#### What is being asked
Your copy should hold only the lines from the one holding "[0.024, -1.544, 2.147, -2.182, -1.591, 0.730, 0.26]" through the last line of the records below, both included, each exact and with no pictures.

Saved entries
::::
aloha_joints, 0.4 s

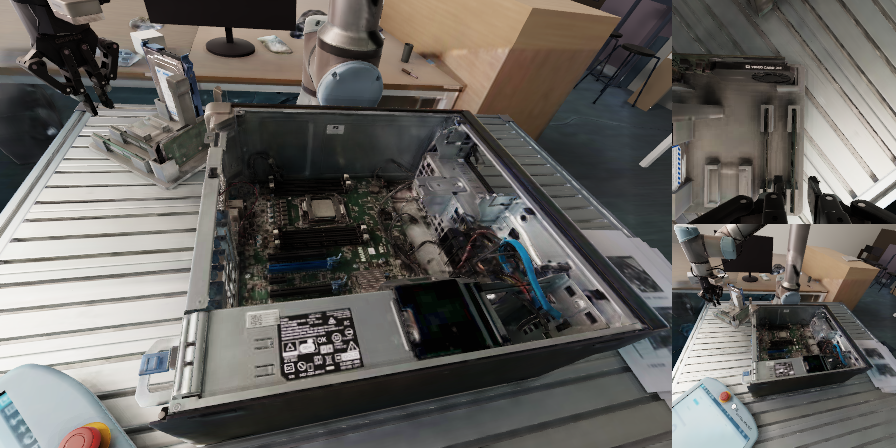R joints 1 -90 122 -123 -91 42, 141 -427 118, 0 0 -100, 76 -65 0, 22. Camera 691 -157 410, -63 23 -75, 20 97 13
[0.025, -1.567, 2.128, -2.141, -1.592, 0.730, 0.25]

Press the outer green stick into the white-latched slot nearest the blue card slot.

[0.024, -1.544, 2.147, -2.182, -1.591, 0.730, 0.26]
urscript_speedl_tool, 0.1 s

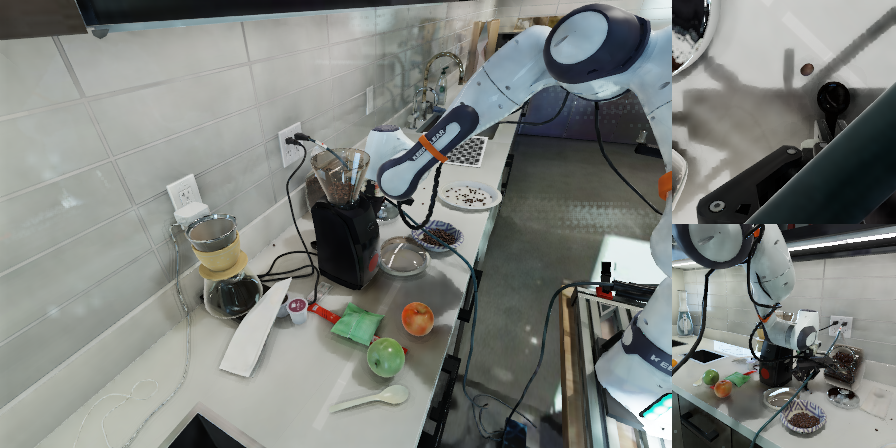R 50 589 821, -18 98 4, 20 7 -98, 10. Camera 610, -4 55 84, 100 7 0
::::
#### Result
[0.024, -1.544, 2.147, -2.182, -1.591, 0.730, 0.26]
urscript_speedl_tool, 0.1 s

R 50 589 821, -18 98 4, 20 7 -98, 10. Camera 610, -4 55 84, 100 7 0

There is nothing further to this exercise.